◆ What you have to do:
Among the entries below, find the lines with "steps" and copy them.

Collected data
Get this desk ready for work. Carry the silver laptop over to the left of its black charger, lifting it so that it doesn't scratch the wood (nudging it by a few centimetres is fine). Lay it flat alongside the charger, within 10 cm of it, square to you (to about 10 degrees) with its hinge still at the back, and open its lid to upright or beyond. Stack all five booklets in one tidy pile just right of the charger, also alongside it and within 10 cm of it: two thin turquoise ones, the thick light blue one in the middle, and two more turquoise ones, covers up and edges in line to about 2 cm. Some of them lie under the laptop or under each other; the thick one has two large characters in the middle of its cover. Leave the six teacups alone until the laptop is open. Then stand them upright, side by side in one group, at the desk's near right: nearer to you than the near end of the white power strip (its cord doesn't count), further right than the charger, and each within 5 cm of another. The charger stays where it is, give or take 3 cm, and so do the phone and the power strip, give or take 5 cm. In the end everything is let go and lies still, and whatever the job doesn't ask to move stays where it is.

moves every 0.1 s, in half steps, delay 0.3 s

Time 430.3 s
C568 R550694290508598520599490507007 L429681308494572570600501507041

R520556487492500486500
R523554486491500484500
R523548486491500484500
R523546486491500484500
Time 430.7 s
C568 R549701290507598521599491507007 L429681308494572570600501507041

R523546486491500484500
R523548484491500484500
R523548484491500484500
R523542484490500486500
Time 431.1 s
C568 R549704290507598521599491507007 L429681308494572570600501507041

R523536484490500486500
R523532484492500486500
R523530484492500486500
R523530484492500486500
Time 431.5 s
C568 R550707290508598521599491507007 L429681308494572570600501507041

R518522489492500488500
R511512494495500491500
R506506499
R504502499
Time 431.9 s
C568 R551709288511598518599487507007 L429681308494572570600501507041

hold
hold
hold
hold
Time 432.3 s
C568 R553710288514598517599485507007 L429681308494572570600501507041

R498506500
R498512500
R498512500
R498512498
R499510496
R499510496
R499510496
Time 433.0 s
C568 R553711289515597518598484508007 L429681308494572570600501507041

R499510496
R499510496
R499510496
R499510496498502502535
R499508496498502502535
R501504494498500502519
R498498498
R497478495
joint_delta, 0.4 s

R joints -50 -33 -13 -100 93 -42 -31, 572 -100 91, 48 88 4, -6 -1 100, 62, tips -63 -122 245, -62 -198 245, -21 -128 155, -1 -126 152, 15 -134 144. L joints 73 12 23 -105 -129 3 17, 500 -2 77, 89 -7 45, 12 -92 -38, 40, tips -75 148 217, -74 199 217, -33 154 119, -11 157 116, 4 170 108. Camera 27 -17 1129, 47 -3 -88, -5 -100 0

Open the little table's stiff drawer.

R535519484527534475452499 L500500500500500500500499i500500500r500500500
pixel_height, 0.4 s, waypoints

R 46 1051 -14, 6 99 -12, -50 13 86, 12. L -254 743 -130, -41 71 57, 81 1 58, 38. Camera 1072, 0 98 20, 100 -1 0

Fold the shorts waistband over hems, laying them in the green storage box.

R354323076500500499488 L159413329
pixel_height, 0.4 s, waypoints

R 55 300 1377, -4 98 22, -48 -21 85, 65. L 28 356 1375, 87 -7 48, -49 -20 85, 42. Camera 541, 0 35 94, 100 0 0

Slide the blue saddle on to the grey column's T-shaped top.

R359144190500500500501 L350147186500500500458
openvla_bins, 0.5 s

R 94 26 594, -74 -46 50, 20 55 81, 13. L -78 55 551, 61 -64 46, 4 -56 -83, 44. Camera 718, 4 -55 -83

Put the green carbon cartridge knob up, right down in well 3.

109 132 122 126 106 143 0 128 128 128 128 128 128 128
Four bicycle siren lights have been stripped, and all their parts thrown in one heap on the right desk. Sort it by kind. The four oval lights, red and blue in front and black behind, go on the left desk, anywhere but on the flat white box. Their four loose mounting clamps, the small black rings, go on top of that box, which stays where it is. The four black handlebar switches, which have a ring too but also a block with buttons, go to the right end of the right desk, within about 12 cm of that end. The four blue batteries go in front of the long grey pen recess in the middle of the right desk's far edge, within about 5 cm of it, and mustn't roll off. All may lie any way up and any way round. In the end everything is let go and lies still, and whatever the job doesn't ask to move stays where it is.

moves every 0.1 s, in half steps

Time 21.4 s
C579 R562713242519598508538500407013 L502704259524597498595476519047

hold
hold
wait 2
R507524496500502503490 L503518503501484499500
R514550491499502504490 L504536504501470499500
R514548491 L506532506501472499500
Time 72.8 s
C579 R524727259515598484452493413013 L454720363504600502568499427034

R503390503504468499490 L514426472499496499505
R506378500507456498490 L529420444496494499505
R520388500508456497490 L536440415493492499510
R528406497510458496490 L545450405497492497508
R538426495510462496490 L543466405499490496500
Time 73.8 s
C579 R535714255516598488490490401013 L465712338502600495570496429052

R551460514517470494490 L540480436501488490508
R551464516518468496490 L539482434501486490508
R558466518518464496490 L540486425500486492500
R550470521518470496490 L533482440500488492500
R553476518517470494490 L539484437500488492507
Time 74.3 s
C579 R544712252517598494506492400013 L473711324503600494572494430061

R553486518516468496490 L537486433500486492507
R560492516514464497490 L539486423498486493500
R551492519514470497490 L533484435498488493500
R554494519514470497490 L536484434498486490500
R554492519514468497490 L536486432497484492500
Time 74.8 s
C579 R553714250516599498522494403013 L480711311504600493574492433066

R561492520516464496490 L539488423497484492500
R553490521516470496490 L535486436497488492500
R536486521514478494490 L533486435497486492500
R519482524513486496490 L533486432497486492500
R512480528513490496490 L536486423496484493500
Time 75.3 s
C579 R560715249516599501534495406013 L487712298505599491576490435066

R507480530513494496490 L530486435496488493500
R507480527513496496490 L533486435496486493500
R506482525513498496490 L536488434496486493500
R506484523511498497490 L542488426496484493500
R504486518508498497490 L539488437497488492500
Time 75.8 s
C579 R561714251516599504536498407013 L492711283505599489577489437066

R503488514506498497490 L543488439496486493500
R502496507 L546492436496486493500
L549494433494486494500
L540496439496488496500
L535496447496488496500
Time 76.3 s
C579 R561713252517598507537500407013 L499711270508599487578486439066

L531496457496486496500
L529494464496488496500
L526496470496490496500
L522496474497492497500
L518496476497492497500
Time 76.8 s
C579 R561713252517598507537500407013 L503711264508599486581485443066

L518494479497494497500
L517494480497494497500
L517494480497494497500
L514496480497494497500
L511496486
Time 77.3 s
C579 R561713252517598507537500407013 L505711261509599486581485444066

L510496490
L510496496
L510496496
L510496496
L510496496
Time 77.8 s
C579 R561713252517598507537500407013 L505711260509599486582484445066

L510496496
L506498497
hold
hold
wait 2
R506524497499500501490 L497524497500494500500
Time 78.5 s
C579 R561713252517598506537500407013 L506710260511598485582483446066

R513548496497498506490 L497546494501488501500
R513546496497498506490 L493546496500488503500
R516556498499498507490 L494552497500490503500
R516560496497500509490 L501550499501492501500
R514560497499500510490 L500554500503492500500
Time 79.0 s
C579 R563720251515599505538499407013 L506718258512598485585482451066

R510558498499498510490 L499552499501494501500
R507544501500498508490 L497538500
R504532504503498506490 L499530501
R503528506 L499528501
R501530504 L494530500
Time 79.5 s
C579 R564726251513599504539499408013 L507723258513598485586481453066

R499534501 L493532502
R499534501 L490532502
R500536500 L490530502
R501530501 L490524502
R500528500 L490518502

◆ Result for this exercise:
moves every 0.1 s, in half steps, delay 0.3 s
moves every 0.1 s, in half steps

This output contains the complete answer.